The leather couch sighed softly as he sat a few feet away from me. "I thought you said you could only do the astral projection when you were aroused?"
"I can. But this isn't astral projection—I'm just opening myself up to the castle and touching its awareness. My mind will send out little tendrils to wander around, but my consciousness will remain here."
"Mind tendrils? That sounds stranger than anything I've ever heard of, even sexually driven astral projection."
I laughed and opened my eyes long enough to grin at him. "Yes, it is a bit weird, huh? But it works."
The only sound in the room for the next few minutes was of the central heating kicking in and blowing warm air through a grate on the floor near me. I let myself relax, pushed down my brain's desire to think about Paen, and slowly allowed the essentia of the castle to sink into my body.
Every building has an essentia. It's the essence of existence, similar to the souls of living beings, a collection of emotions and thoughts that have been imbued upon its structure and pulled from the surrounding environment. Most dwellings' essentias consist of a mixture of happiness, contentment, and sorrow, as collected over the years from the people who've lived in them. I've only once encountered a place that had a bad essentia, but most places, like this castle, were an assortment of emotions, most good, a few bad, but nothing unexpected.
"This castle has been at peace for the last five hundred years," I told Paen without opening my eyes. "But before that, it had a violent history. Many people were killed here, some justly, others without reason."
I heard him shift on the couch. "My great-grandmother's family fought long and hard to retain the castle. It was under siege many times."
"You resemble the man who built the castle," I said, catching a flash of him in the castle's consciousness. "He loved this land dearly. He died defending it, and was happy to do so."
Just what I need—a house whisperer.
I laughed. "I can't help it if houses talk to me."
"Stop reading my mind!"
"I'm not reading it. You're talking into mine."
"I am not," Paen said crossly. "I've told you I can't do that with strangers. You're poking into my mind, and I want it to stop."
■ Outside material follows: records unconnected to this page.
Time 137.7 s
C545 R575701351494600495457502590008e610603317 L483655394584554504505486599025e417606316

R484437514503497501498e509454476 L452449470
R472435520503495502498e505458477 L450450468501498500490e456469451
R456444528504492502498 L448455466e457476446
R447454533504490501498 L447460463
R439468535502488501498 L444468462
I bit back the urge to argue, and kept focused. As soon as I saw what there was the castle wanted me to see, I let my mind wander around it.
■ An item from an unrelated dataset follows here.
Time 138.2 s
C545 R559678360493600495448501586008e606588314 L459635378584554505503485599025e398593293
"What are you doing now?" Paen asked quietly some ten minutes later.
"I've just checked the top two floors, and am now in the basement. So far there's nothing to see, although I did find two hidden rooms."
"One off the dining room?" he asked.
"Yes. And one in the basement, leading into a tunnel."
"That is the castle's bolt-hole. It collapsed several hundred years ago due to the land shifting."
"Ah. Well, there's nothing in either other than cobwebs, damp, and mouse droppings, so it looks like you're right—the statue must have been stolen. What bothers me is that I don't get any sense of it ever having been here in the first place."
Paen shifted again on the couch. "Why don't you just ask the castle where it went?"
I snorted. "A house isn't a living being. I can't ask it questions—I'm limited to just sorting through information from its memories." I opened my eyes and sat up, blinking a bit at the lights Paen had turned on. "And this castle has no memories of the statue you described. There are lots of other objet d'art memories, too many for me to look at individually, but I glanced at every one that would match the description, and there was no black monkey statue. There's an ebony statue of a man with a giant penis in a second floor bedroom, but he's not a monkey in any form."
Paen looked mildly embarrassed. "That would be one of my mother's mementoes from the time they lived in New Guinea."
"She sounds like an interesting woman."
"She is. What do you intend to do now?" he asked.
I bit my lip, glanced at my watch, and thought for a moment. "Well, I don't think the castle has anything else to tell me."
"I don't see that it told you anything," he said, rather grumpily.
"Sure it did. It told me that the statue wasn't here, and hasn't ever been here."
"That's ridiculous. It has to have been here. The castle is… er… confused."